I asked blandly. "Speculations that go above and beyond what you've read?"

He leaned forward in the chair, his demeanor dramatically changing again. His eyes got hot with emotion. His lower lip began to quiver.

"I see scenes in my mind," he said.

"Such as?"

"Things I wouldn't want to tell the police."

"I'm not the police," I said.

"They wouldn't understand," he said. "These things I see and feel without having any reason to know them. It's like Frankie."

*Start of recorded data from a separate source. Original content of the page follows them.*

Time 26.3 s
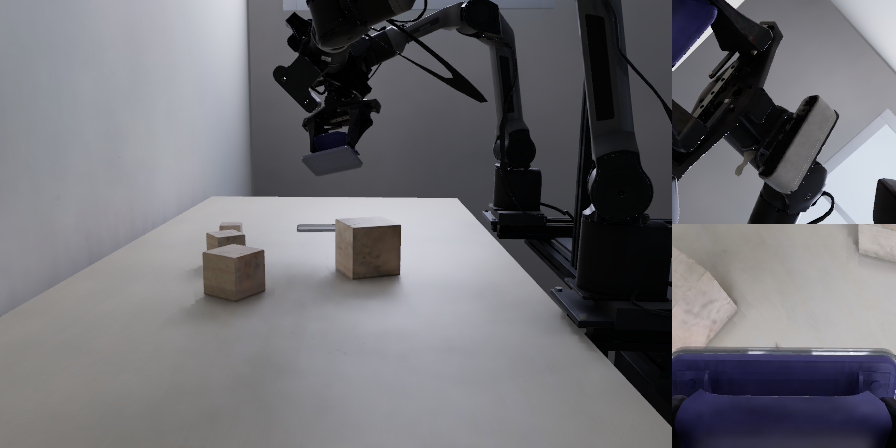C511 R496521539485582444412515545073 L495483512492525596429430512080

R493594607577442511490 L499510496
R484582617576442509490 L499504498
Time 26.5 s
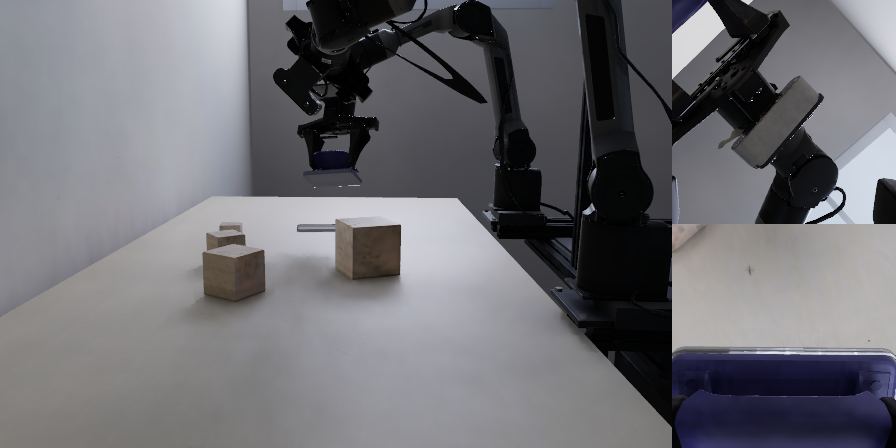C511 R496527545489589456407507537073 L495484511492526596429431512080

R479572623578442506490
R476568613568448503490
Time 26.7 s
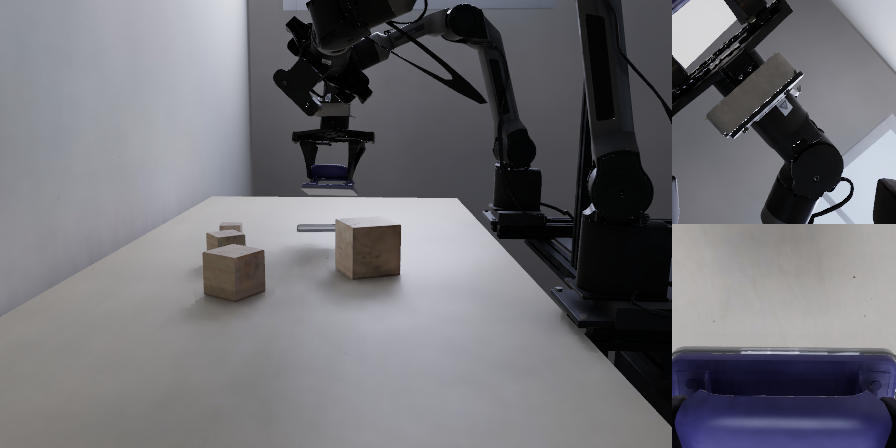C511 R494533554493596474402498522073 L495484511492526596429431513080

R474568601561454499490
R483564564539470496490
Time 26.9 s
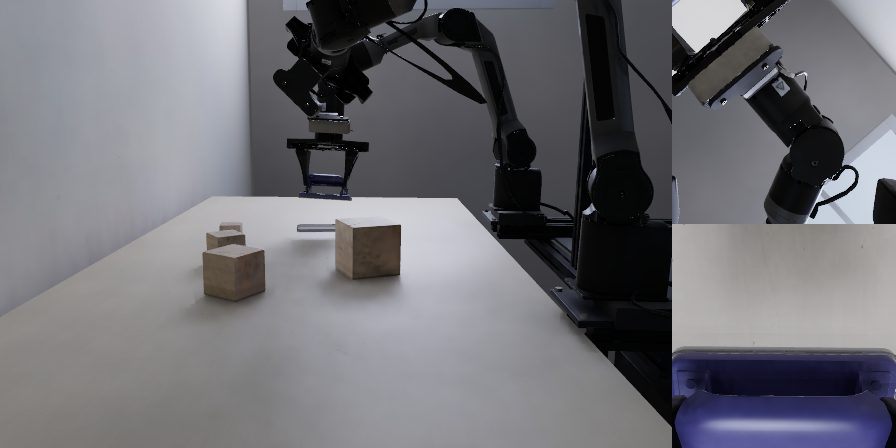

He blinked back tears. "It's like the others. I could see what happened and understand it, even though I wasn't always given the details. But you don't always need the details. Nor are you likely to get them in most instances. You know why that is, don't you?"

"I'm not sure…"

"Because the Frankies in the world don't know the details, either! It's like a bad accident you can't remember. The awareness returns like waking up from a bad dream and you find yourself staring at the wreckage. The mother who no longer has a face. Or the Beryl who is bloody and dead. The Frankies wake up when they're running or a cop they don't remember calling pulls up in front of the house."